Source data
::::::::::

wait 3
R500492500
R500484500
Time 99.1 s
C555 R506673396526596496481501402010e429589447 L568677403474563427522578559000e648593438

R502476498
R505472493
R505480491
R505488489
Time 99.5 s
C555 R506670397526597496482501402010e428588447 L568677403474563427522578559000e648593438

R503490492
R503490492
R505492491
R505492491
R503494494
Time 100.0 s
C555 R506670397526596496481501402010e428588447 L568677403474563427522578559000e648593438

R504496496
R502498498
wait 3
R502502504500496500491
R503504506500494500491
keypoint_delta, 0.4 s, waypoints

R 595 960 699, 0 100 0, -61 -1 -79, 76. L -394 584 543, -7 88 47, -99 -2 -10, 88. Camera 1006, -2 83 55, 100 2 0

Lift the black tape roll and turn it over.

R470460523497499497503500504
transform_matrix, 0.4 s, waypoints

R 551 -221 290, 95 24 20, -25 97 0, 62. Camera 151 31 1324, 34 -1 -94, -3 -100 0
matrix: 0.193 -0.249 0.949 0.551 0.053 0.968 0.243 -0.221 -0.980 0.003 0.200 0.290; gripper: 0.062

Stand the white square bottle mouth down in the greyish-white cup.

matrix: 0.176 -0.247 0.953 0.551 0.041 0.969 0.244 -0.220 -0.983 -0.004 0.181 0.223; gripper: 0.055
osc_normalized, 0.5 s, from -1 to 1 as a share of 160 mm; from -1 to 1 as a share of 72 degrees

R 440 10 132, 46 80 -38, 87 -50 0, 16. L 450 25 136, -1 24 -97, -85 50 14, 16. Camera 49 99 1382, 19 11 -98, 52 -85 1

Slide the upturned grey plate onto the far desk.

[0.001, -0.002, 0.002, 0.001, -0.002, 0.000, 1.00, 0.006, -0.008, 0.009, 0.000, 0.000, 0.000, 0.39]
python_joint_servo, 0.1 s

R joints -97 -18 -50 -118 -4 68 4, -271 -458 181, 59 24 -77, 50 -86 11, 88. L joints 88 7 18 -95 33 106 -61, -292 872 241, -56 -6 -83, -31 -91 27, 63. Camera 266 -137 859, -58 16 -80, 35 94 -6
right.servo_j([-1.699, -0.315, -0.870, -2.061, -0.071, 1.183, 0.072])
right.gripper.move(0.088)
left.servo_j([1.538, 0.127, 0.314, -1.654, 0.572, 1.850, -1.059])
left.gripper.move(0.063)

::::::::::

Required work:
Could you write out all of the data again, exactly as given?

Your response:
wait 3
R500492500
R500484500
Time 99.1 s
C555 R506673396526596496481501402010e429589447 L568677403474563427522578559000e648593438

R502476498
R505472493
R505480491
R505488489
Time 99.5 s
C555 R506670397526597496482501402010e428588447 L568677403474563427522578559000e648593438

R503490492
R503490492
R505492491
R505492491
R503494494
Time 100.0 s
C555 R506670397526596496481501402010e428588447 L568677403474563427522578559000e648593438

R504496496
R502498498
wait 3
R502502504500496500491
R503504506500494500491
keypoint_delta, 0.4 s, waypoints

R 595 960 699, 0 100 0, -61 -1 -79, 76. L -394 584 543, -7 88 47, -99 -2 -10, 88. Camera 1006, -2 83 55, 100 2 0

Lift the black tape roll and turn it over.

R470460523497499497503500504
transform_matrix, 0.4 s, waypoints

R 551 -221 290, 95 24 20, -25 97 0, 62. Camera 151 31 1324, 34 -1 -94, -3 -100 0
matrix: 0.193 -0.249 0.949 0.551 0.053 0.968 0.243 -0.221 -0.980 0.003 0.200 0.290; gripper: 0.062

Stand the white square bottle mouth down in the greyish-white cup.

matrix: 0.176 -0.247 0.953 0.551 0.041 0.969 0.244 -0.220 -0.983 -0.004 0.181 0.223; gripper: 0.055
osc_normalized, 0.5 s, from -1 to 1 as a share of 160 mm; from -1 to 1 as a share of 72 degrees

R 440 10 132, 46 80 -38, 87 -50 0, 16. L 450 25 136, -1 24 -97, -85 50 14, 16. Camera 49 99 1382, 19 11 -98, 52 -85 1

Slide the upturned grey plate onto the far desk.

[0.001, -0.002, 0.002, 0.001, -0.002, 0.000, 1.00, 0.006, -0.008, 0.009, 0.000, 0.000, 0.000, 0.39]
python_joint_servo, 0.1 s

R joints -97 -18 -50 -118 -4 68 4, -271 -458 181, 59 24 -77, 50 -86 11, 88. L joints 88 7 18 -95 33 106 -61, -292 872 241, -56 -6 -83, -31 -91 27, 63. Camera 266 -137 859, -58 16 -80, 35 94 -6
right.servo_j([-1.699, -0.315, -0.870, -2.061, -0.071, 1.183, 0.072])
right.gripper.move(0.088)
left.servo_j([1.538, 0.127, 0.314, -1.654, 0.572, 1.850, -1.059])
left.gripper.move(0.063)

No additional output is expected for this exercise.